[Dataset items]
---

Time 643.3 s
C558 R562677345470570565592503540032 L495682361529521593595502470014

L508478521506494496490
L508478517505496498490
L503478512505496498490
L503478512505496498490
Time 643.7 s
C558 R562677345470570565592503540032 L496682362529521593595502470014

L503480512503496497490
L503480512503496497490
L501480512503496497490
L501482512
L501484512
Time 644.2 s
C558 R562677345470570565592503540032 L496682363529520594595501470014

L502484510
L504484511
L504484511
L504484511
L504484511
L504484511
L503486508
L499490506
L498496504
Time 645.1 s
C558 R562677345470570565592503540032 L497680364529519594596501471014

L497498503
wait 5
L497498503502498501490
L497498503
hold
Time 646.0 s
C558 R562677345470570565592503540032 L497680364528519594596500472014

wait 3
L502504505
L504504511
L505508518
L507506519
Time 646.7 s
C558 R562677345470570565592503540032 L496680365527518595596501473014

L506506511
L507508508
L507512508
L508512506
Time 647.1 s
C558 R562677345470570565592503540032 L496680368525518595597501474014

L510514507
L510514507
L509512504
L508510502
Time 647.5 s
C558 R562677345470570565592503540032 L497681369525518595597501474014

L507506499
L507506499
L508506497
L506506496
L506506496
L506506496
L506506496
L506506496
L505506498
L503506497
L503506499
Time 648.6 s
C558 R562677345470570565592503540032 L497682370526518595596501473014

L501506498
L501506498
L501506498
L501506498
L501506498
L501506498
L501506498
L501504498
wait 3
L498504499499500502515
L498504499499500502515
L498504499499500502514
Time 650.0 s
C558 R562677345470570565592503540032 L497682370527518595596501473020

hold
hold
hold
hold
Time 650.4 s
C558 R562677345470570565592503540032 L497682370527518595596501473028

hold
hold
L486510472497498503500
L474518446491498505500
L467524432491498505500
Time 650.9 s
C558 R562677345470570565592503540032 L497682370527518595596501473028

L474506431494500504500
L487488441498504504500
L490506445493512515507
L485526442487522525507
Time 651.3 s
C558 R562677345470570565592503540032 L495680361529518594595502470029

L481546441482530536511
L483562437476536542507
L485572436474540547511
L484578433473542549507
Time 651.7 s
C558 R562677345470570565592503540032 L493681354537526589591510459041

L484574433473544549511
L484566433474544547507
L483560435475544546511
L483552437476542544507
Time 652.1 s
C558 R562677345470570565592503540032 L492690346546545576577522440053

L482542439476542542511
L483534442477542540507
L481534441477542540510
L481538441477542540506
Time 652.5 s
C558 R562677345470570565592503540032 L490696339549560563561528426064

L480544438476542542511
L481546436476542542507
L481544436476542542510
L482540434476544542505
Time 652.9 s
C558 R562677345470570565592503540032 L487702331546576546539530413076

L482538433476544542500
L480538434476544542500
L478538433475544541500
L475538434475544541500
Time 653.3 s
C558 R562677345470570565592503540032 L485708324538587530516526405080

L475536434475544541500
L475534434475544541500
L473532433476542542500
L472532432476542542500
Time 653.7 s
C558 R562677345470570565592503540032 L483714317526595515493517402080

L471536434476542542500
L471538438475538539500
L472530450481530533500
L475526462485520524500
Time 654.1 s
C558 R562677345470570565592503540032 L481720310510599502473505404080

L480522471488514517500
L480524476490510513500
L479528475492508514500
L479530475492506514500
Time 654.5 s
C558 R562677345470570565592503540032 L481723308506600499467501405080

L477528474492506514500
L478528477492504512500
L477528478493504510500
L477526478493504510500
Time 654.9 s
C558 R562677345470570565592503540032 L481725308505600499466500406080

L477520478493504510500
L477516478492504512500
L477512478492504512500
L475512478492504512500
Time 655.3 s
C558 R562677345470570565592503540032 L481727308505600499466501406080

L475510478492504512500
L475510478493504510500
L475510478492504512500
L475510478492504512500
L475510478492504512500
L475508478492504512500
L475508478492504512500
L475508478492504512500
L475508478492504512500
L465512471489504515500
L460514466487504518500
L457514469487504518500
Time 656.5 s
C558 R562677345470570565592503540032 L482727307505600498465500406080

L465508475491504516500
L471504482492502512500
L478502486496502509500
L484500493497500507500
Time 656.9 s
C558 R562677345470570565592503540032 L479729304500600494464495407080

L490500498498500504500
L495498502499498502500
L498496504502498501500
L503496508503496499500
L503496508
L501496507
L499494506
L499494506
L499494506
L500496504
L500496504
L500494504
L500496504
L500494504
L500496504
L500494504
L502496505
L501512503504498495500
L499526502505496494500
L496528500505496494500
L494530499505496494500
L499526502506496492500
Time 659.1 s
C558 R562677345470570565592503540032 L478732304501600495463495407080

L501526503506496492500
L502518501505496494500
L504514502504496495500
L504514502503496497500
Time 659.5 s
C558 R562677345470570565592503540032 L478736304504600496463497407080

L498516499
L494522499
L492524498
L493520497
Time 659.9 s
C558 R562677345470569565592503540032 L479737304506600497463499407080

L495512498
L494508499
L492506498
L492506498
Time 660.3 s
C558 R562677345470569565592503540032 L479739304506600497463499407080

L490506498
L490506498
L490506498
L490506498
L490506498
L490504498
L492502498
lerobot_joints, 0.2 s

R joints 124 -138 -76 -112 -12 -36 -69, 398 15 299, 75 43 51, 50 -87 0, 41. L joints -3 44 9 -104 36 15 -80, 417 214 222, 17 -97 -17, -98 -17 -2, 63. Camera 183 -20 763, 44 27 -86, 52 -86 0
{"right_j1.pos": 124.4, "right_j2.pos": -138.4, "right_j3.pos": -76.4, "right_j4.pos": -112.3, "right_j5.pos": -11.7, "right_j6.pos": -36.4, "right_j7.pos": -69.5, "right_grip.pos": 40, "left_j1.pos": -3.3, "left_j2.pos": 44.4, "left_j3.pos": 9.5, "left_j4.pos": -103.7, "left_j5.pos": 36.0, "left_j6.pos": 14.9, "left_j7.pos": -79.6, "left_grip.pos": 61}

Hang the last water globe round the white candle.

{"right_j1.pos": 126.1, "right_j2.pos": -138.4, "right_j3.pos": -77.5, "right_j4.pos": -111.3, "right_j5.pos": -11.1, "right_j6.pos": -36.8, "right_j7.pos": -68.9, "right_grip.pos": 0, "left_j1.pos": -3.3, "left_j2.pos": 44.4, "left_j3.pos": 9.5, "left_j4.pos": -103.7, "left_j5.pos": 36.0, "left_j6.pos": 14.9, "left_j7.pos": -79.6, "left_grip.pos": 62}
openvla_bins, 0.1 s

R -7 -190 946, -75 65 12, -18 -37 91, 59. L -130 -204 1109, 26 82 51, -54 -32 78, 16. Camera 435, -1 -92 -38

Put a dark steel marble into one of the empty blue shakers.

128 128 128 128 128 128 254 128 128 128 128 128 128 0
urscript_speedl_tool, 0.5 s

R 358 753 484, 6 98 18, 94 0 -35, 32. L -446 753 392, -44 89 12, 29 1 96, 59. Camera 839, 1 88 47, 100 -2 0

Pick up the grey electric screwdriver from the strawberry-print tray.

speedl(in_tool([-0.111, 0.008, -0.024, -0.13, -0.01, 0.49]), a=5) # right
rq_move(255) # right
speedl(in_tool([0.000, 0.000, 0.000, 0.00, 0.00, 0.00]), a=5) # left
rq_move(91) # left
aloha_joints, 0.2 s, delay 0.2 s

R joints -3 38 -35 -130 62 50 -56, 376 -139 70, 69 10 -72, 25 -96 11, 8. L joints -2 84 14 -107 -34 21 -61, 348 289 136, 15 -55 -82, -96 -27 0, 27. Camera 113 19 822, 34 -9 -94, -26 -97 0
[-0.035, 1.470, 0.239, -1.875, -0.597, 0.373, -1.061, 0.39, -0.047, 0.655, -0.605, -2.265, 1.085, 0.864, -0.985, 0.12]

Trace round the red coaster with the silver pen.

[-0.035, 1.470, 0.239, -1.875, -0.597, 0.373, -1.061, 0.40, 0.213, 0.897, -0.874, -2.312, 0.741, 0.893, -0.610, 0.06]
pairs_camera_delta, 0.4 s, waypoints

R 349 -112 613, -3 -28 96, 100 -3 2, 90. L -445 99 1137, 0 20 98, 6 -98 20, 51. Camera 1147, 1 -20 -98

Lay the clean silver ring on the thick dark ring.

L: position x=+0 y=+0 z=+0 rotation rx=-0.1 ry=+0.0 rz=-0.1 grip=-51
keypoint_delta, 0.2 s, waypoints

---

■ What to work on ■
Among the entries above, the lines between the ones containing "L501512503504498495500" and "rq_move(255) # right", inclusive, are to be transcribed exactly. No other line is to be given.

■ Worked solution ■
L501512503504498495500
L499526502505496494500
L496528500505496494500
L494530499505496494500
L499526502506496492500
Time 659.1 s
C558 R562677345470570565592503540032 L478732304501600495463495407080

L501526503506496492500
L502518501505496494500
L504514502504496495500
L504514502503496497500
Time 659.5 s
C558 R562677345470570565592503540032 L478736304504600496463497407080

L498516499
L494522499
L492524498
L493520497
Time 659.9 s
C558 R562677345470569565592503540032 L479737304506600497463499407080

L495512498
L494508499
L492506498
L492506498
Time 660.3 s
C558 R562677345470569565592503540032 L479739304506600497463499407080

L490506498
L490506498
L490506498
L490506498
L490506498
L490504498
L492502498
lerobot_joints, 0.2 s

R joints 124 -138 -76 -112 -12 -36 -69, 398 15 299, 75 43 51, 50 -87 0, 41. L joints -3 44 9 -104 36 15 -80, 417 214 222, 17 -97 -17, -98 -17 -2, 63. Camera 183 -20 763, 44 27 -86, 52 -86 0
{"right_j1.pos": 124.4, "right_j2.pos": -138.4, "right_j3.pos": -76.4, "right_j4.pos": -112.3, "right_j5.pos": -11.7, "right_j6.pos": -36.4, "right_j7.pos": -69.5, "right_grip.pos": 40, "left_j1.pos": -3.3, "left_j2.pos": 44.4, "left_j3.pos": 9.5, "left_j4.pos": -103.7, "left_j5.pos": 36.0, "left_j6.pos": 14.9, "left_j7.pos": -79.6, "left_grip.pos": 61}

Hang the last water globe round the white candle.

{"right_j1.pos": 126.1, "right_j2.pos": -138.4, "right_j3.pos": -77.5, "right_j4.pos": -111.3, "right_j5.pos": -11.1, "right_j6.pos": -36.8, "right_j7.pos": -68.9, "right_grip.pos": 0, "left_j1.pos": -3.3, "left_j2.pos": 44.4, "left_j3.pos": 9.5, "left_j4.pos": -103.7, "left_j5.pos": 36.0, "left_j6.pos": 14.9, "left_j7.pos": -79.6, "left_grip.pos": 62}
openvla_bins, 0.1 s

R -7 -190 946, -75 65 12, -18 -37 91, 59. L -130 -204 1109, 26 82 51, -54 -32 78, 16. Camera 435, -1 -92 -38

Put a dark steel marble into one of the empty blue shakers.

128 128 128 128 128 128 254 128 128 128 128 128 128 0
urscript_speedl_tool, 0.5 s

R 358 753 484, 6 98 18, 94 0 -35, 32. L -446 753 392, -44 89 12, 29 1 96, 59. Camera 839, 1 88 47, 100 -2 0

Pick up the grey electric screwdriver from the strawberry-print tray.

speedl(in_tool([-0.111, 0.008, -0.024, -0.13, -0.01, 0.49]), a=5) # right
rq_move(255) # right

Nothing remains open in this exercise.